NINETEENTH-CENTURY GENDER STUDIES
ISSUE 10.1 (SPRING 2014)
‘One Culture’ or More? Science and the Novel in Moral Combat
Moral Authority, Men of Science, and the Victorian Novel. Anne DeWitt.Cambridge: Cambridge University Press, 2013. 273pp.
Reviewed by Adelene Buckland, King’s College London
<1>Anne DeWitt’s subject matter in Moral Authority, Men of Science, and the Victorian Novel – the study of “literature and science” in the nineteenth-century novel – may be well-trodden by literary scholars, but this is offset by a trenchant introduction announcing DeWitt’s bold ambition to challenge the founding critical methodology on which this booming scholarly field is based. Beginning by criticizing Gillian Beer’s “two-way traffic” between literature and science and (especially) George Levine’s model of “one culture” in which scientific and literary ideas all brew in the same pot, shaping and shaped by one another often in insidious or unconscious ways, DeWitt explores the novels of George Eliot, Thomas Hardy, H.G. Wells, and antivivisection novels by such writers as Wilkie Collins and Florence Marryat. Surefootedly absorbing arguments from both literary and history of science scholarship, she argues against the “one culture” model’s essentially positive valorization of literary and scientific exchange in the period to tell a somewhat different story. In the earlier part of the nineteenth century, natural historical models of scientific participation continued to flourish, she argues, with a widespread argument in circulation (often promulgated in literary texts) that scientific habits and training were conducive to exemplary moral behavior, and taught patience, sympathy, reverence for nature or for “facts,” or even appreciation for the wonders of God’s world. As science became (broadly speaking) a professionalized and largely male discipline, these claims for the moral virtues of scientific work increasingly gave way to literary denunciations of science as essentially corrosive to individual and public morality, culminating in the bitter debate over vivisection in the 1880s and 1890s. In this debate, the antivivisection novel angrily began to claim morality as its own special area of expertise in contradistinction to science. Beginning with Middlemarch (1871-72), Dewitt shows that the novel began to divorce moral excellence from science (and from scientific men) and instead to situate it with women, fiction, and an emotional life increasingly characterized as at odds with the nature of scientific work.
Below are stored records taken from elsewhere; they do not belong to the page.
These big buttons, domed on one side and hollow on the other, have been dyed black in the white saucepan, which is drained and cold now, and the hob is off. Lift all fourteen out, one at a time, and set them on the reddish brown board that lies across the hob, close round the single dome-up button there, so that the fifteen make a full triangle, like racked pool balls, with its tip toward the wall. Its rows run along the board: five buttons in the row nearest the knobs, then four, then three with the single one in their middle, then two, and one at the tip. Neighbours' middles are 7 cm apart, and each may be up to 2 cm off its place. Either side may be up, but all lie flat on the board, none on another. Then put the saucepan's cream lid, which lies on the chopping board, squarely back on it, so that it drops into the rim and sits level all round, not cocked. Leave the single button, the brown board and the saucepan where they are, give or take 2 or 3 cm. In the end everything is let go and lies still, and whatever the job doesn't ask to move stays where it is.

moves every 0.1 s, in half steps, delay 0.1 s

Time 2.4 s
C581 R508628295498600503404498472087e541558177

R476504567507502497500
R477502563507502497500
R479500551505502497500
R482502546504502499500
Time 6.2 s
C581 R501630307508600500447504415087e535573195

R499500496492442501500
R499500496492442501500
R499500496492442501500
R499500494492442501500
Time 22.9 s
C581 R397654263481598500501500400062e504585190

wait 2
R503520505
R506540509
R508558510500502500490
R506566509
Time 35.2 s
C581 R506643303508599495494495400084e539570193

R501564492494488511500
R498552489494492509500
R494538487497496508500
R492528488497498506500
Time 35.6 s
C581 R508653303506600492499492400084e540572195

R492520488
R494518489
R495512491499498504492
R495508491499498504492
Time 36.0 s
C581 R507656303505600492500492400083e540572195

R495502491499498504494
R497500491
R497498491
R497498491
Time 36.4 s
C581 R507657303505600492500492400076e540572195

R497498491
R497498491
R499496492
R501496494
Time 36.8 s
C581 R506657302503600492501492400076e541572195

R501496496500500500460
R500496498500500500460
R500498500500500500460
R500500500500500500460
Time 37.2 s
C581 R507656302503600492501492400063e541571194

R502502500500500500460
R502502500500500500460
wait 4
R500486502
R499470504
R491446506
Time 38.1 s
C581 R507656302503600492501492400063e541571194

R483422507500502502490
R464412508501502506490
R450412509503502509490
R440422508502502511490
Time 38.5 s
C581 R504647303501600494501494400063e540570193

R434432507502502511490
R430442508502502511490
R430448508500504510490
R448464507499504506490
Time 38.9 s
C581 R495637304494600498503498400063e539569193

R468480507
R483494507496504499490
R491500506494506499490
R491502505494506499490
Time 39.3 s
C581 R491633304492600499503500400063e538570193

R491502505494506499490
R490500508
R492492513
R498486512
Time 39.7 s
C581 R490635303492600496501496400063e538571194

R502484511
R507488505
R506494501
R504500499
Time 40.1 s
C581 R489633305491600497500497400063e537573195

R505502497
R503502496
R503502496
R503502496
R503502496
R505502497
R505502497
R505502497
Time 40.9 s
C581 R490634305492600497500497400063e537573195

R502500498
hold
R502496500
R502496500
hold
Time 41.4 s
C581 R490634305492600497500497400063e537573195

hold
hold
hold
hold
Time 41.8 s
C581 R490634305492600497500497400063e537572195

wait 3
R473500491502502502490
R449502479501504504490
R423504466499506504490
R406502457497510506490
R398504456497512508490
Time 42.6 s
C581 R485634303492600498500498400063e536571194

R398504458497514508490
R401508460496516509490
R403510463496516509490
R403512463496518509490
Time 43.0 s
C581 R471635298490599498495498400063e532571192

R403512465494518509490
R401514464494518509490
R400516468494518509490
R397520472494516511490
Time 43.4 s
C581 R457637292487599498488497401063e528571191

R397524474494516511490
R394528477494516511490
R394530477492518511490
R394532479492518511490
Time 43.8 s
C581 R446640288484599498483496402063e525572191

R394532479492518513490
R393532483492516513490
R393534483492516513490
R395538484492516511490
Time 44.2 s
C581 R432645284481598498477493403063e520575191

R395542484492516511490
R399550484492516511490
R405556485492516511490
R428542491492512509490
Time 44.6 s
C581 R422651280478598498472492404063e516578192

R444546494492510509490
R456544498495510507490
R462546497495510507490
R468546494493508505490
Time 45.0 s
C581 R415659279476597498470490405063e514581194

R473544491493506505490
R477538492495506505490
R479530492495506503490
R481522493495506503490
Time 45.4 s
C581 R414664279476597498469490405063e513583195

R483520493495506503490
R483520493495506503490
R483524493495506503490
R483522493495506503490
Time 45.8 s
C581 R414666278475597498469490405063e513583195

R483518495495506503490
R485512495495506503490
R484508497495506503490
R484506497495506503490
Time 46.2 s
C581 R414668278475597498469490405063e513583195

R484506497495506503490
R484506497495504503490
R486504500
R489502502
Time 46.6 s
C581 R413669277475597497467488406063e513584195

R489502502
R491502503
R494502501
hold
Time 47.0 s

<2>DeWitt is certainly not the first to critique Levine’s “one culture” model (and its ubiquity in literature and science studies) by pointing out that the relationship between literatures and scientific work was fraught and sometimes bitterly contested. Furthermore, in recent years other scholars have critiqued the very notion of “literature and science” studies on the grounds that neither “literature” nor “science” are stable fields, but instead share complex, interlocking, and dynamic histories. Nonetheless, Moral Authority offers a fresh and provocative voice to a growing debate on the methodological grounds on which such studies should now proceed. DeWitt achieves this in part by her astute attention as much to the difficulties of her arguments and her terminology as to their persuasiveness. To take the key example of this, she is always alert to the dangers of her use of the term “professionalization,” a deeply contested term in the history of science. As DeWitt often reminds us, the landscape of practices that constituted “science” was complex and ever-changing; scientific identity in the period was shifting and multivalent, and there was no clear, fixed definition of either “literature” or “science” – it took much “boundary-work,” as she puts it, to make such terms make sense. For instance, in Chapter Two on Eliot and Gaskell DeWitt notes that “it would not be precisely accurate to label Lydgate a professional scientist” (he is a doctor) and that “the category of scientific professional hardly existed in the 1870s, much less in the early 1830s when the novel takes place” (87). Nonetheless, in considering the relative professionalization (or at least the professional aspirations) of Lydgate’s version of science, and comparing it with Farebrother’s more wide-ranging and less expert absorption in natural history, DeWitt is able to convincingly tackle Sally Shuttleworth’s now-canonical reading of Eliot as moving from sympathy with natural history to sympathy with experimental science as methods for comprehending the world, a move Shuttleworth considers to have largely taken place by the time Eliot wrote Middlemarch.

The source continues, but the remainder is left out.